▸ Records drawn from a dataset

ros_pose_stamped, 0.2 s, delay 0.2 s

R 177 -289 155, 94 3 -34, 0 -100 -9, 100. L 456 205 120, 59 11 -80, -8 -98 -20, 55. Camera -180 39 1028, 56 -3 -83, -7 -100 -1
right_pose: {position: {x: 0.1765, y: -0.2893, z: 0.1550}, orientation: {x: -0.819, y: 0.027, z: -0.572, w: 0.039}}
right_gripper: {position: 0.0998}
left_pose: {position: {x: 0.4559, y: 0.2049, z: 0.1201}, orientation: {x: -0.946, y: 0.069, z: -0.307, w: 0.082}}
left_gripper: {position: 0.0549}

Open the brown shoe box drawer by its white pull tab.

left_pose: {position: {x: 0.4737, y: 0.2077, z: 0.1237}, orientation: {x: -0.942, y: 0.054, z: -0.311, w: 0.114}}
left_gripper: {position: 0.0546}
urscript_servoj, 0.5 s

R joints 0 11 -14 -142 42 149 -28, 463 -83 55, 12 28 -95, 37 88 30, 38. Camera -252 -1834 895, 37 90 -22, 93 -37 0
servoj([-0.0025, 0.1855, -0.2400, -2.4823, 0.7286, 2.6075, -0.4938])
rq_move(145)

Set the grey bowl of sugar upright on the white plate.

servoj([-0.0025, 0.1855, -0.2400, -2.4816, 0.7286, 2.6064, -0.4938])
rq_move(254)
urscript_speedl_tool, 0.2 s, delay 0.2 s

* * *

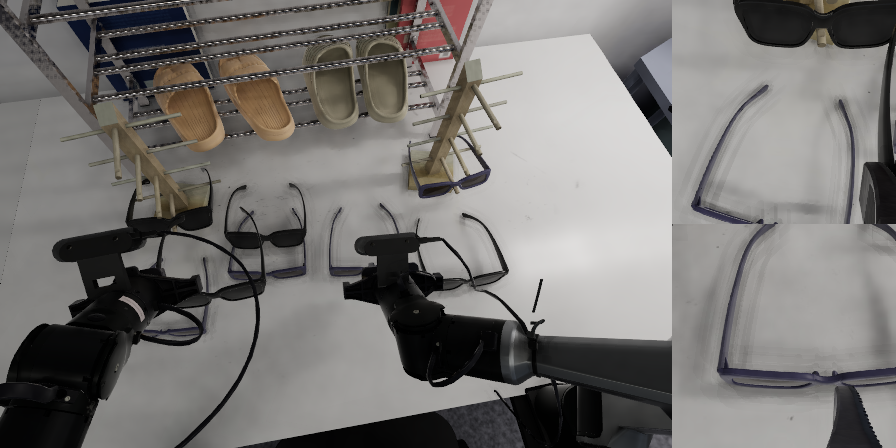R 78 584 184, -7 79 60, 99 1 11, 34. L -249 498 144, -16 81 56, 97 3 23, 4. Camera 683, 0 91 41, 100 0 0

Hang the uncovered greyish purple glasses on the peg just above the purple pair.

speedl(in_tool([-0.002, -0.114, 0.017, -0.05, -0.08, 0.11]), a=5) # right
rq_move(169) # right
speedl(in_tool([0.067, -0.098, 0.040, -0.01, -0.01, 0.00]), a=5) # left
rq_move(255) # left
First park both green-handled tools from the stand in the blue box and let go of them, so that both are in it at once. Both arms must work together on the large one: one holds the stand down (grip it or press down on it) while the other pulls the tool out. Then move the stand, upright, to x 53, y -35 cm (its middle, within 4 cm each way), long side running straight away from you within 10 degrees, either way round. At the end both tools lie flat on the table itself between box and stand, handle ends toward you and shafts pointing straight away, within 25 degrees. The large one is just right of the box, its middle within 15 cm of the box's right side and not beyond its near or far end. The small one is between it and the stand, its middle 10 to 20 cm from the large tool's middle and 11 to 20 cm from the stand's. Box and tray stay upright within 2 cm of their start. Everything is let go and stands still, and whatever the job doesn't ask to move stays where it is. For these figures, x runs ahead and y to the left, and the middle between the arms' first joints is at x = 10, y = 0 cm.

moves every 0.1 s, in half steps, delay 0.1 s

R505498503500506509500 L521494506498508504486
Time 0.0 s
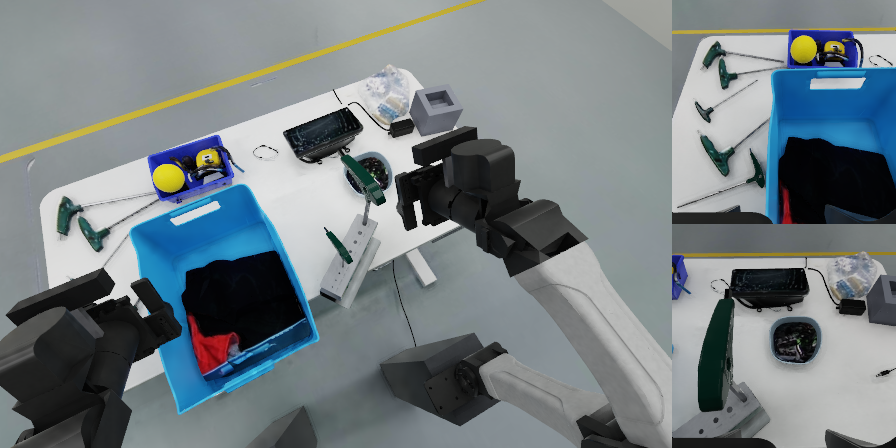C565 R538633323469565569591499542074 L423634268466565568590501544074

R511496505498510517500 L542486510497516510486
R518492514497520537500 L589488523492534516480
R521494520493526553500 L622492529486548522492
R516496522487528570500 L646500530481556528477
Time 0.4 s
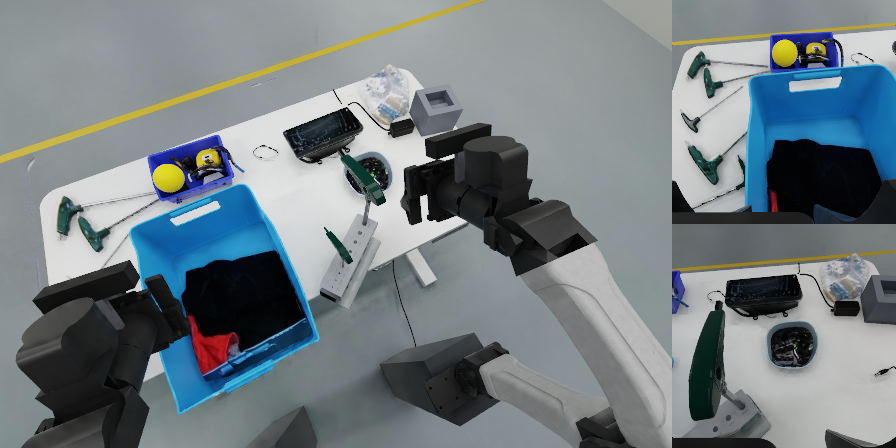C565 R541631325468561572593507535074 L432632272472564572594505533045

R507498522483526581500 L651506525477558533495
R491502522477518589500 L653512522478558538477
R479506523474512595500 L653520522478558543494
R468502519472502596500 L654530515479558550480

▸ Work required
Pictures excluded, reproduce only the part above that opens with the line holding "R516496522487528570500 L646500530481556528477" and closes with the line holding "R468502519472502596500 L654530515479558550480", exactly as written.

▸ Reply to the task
R516496522487528570500 L646500530481556528477
Time 0.4 s
C565 R541631325468561572593507535074 L432632272472564572594505533045

R507498522483526581500 L651506525477558533495
R491502522477518589500 L653512522478558538477
R479506523474512595500 L653520522478558543494
R468502519472502596500 L654530515479558550480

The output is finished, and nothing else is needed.